Créé suite au succès de la vaccination humaine contre la rage et grâce à une souscription publique lancée par l’académie des Sciences, l’Institut Pasteur fut inauguré il y a 130 ans, le 14 novembre 1888, en présence du président de la République Sadi Carnot et de très nombreux invités. Retour sur cette journée « qui restera immortelle dans l’histoire de la médecine »*.
Une foule nombreuse se masse autour de ce que certains surnomment « Le palais de la rage », un bâtiment de 11 000 mètres carrés en briques et pierres style Louis XIII au fronton gravé : « Souscription publique 1888 ». La grille d’entrée est ornée de drapeaux tricolores. Devant l’édifice trône une statue en bronze du berger Jupille, un des premiers vaccinés contre la rage, se débattant avec un chien enragé. Autour du perron : la garde républicaine et de nombreux invités. La cérémonie est prévue dans la bibliothèque de l’Institut, convertie pour l’occasion en salle de réception, où une estrade a été installée, entourée des bustes en marbre de grands donateurs**. Une demi-heure avant la cérémonie, prévue à 13 h, la salle est bondée : 600 invités – hommes politiques, ministres, confrères, amis, collaborateurs –, s’y sont pressés, à tel point que certains disciples de Louis Pasteur ne peuvent y entrer et restent avec d’autres dans la galerie attenante.
À l’arrivée de la voiture présidentielle, la garde républicaine entonne La Marseillaise tandis que Louis Pasteur, qui était âgé de 65 ans, portant le grand-cordon de la légion d’honneur, descend l’escalier pour recevoir le président de la République Sadi Carnot. Puis les discours se succèdent, celui du Dr Grancher d’abord, qui retrace le parcours de son mentor Louis Pasteur et détaille les derniers résultats de la vaccination contre la rage. Quand vient le tour du fondateur de l’Institut, Louis Pasteur, trop ému, confie la lecture de son discours à son fils : « La voici donc bâtie, cette grande maison dont on pourrait dire qu’il n’y a pas une pierre qui ne soit le signe matériel d’une généreuse pensée. Toutes les vertus se sont cotisées pour élever cette demeure du travail. » Il précise : « Avant la pose de la première pierre, le comité de patronage de la souscription a décidé, malgré moi, que cet institut porterait mon nom. » Après les discours, le président Sadi Carnot se lève, serre la main de Pasteur. « Votre Institut est un honneur pour la France », souligne-t-il. « Toujours modeste, vous n’avez demandé de récompenses que pour vos collaborateurs. (…) Je suis heureux d’annoncer l’élévation au grade d’officier de la légion d’honneur de MM. Grancher et Duclaux. » M. Chantemesse est nommé chevalier. Les palmes d’officier d’académie sont conférées à M. Brébant, l’architecte, qui avait, tout comme feu son prédécesseur, M. Petit, abandonné ses honoraires au profit de l’Institut. En fin de cérémonie, une longue ovation est faite à Louis Pasteur qui porte à plusieurs reprises son mouchoir à ses yeux, ne pouvant dominer son émotion.

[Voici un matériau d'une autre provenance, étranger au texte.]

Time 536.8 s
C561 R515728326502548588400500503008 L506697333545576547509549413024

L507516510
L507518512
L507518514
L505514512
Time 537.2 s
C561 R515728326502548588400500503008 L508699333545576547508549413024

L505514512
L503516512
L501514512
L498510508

« Il y avait tellement de monde… »
Dans une lettre écrite le 17 novembre 1888 à sa mère, un des « disciples » de Louis Pasteur, le Dr Alexandre Yersin, note : « Mercredi, donc, a eu lieu la séance d’inauguration de l’Institut. J’ai vu le président de la République et plusieurs ministres. Il y avait tellement de monde que je n’ai pu trouver place dans la salle, non plus que le Dr Roux ; aussi, comme toi, je me suis contenté du compte-rendu des journaux. »
Cinq laboratoires et un service de vaccination antirabique à l’ouverture de l’Institut Pasteur
L’Institut Pasteur compte en 1888 un service de vaccination antirabique et cinq laboratoires de recherche, dirigés par de fidèles collaborateurs de Louis Pasteur : le Dr Grancher (rage), Emile Duclaux (microbie générale), Emile Roux (microbie technique), Elie Metchnikoff (microbie morphologique) et Charles Chamberland (vaccins).
* Selon le secrétaire perpétuel de l’Académie des sciences, Monsieur Bertrand.
** Madame Boucicaut, Madame Furtado-Heine, l’empereur du Brésil Pedro II, le tsar de Russie Alexandre III, le baron Alphonse de Rothschild, le Comte de Laubespin.